November 19, 2009

The union talks a good game about special ed violations

I was at the Delegate Assembly yesterday when the UFT management gave a big presentation on its "No Excuses" campaign against special ed violations, which they initiated last spring.

Michael Hirsch's article in the NY Teacher is a good place to start if you don't know anything about how principals are cutting services to kids with IEPs to save money. According to Hirsch, teacher input on the UFT's website for reporting these violations paints a "devastating picture of rampant neglect."

"The number of complaints is staggering," says UFT VP Carmen Alvarez. "But we already know that these kids are failing. The IEP is not a piece of paper; it’s a coordinated effort to save kids.”

Here are the kinds of things Hirsch says teachers are writing in:
Not having two appropriately certified teachers in Collaborative Team Teaching classes when IEP kids require them,

Principals amending IEPs on their own, without input and approval from the IEP team,

Inappropriate disciplinary suspensions,

Lack of paraprofessional support services,

Failure to provide related services,

Staff being denied access to IEPs, and

Therapists being told to discontinue services for students who plainly need them, and

General education teachers unaware — because IEPs are unavailable, in some cases for months — that students in their class have disabilities and are required to receive support and instructional and testing accommodations.
I am trying to figure out which educators have the cojones to register these kinds of complaints. Schools Chancellor Joel Klein has, after all, created a culture of aggressive thuggery against teachers. It seems he'd give any principal who wanted to retaliate against a whistleblower his royal blessing, if not a bevy of lawyers to keep this kind of bravery under control.

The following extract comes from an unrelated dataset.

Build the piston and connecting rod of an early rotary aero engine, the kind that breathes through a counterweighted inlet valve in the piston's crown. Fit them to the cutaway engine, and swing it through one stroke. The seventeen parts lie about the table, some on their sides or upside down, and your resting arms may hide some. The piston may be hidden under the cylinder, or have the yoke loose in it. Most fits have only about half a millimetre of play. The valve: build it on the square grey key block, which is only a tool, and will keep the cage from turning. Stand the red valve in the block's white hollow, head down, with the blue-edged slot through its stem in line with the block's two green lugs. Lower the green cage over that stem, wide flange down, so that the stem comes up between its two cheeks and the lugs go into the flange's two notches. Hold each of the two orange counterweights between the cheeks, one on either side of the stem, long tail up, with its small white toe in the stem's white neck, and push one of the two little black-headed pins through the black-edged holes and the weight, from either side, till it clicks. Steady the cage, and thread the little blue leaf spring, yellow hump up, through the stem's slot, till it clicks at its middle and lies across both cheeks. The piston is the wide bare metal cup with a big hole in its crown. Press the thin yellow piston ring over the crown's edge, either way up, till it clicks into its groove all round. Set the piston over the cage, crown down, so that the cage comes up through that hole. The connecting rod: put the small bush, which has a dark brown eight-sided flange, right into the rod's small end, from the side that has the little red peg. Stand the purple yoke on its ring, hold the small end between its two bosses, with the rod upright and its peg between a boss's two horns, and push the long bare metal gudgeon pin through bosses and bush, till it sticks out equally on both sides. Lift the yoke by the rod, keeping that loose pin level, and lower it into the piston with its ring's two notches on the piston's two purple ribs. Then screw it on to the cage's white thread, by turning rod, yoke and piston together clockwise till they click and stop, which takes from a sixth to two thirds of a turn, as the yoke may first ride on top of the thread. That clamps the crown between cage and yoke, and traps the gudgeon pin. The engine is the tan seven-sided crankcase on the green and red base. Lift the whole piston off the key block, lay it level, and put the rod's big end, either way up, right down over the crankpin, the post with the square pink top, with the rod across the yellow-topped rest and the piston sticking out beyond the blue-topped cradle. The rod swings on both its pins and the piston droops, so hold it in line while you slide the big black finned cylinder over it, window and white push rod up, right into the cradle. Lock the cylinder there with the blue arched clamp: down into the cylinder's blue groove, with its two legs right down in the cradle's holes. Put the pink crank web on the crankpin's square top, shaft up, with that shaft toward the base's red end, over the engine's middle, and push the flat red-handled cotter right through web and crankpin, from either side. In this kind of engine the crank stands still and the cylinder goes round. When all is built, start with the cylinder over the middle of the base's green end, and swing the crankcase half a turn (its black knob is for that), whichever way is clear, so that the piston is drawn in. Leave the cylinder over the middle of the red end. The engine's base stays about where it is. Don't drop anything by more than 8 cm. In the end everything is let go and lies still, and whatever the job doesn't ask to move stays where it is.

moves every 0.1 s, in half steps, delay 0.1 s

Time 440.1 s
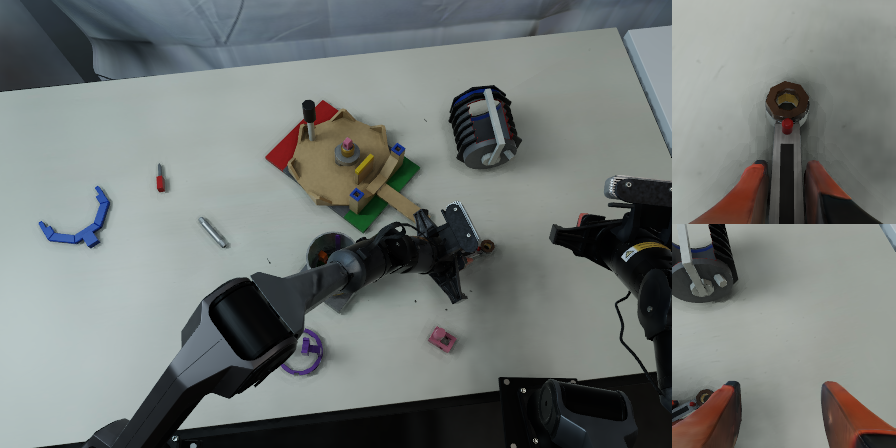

I haven't yet mentioned the one complaint the union says it's been getting that really hurts the teacher more than the kids:
Teachers with oversized classes and behavior issues that they can’t manage.
It's clear to me that administration will try to convince anyone who's listening that the negative results of their own mismanagement must always be the teacher's lack of skill. It's really not, but who cares about the truth when you're busy cost-cutting and want to "encourage" those expensive senior teachers to think about retiring.


I'm not crazy about all aspects of the union's campaign. Alvarez told the delegates yesterday that under Chapter 408 of the state ed law, everyone dealing with the IEP student has to be informed of his responsibilities in this process prior to the implementation of the IEP. That is one scary feature.

If they're going to mainstream inordinate numbers of IEP students into regular ed the way they've been doing for so many years, I'd rather not know what that little ol' IEP team envisioned for me when they placed those kids in such great and irrational numbers into my classes. They sure aren't going to be walking in my shoes, and I don't want to be held to any of the guidelines they might come up with off the top of their collaborative head. None of them have the experience of what it's possible to deliver in such large learning environments as our NYC classrooms, especially when there are so many overwhelming behavioral issues and widely differing skill sets.

The IEP team will be planning for that single IEP child. I'll be having deal with the whole shebang, and they will neither know of what I'll be up against or even much care.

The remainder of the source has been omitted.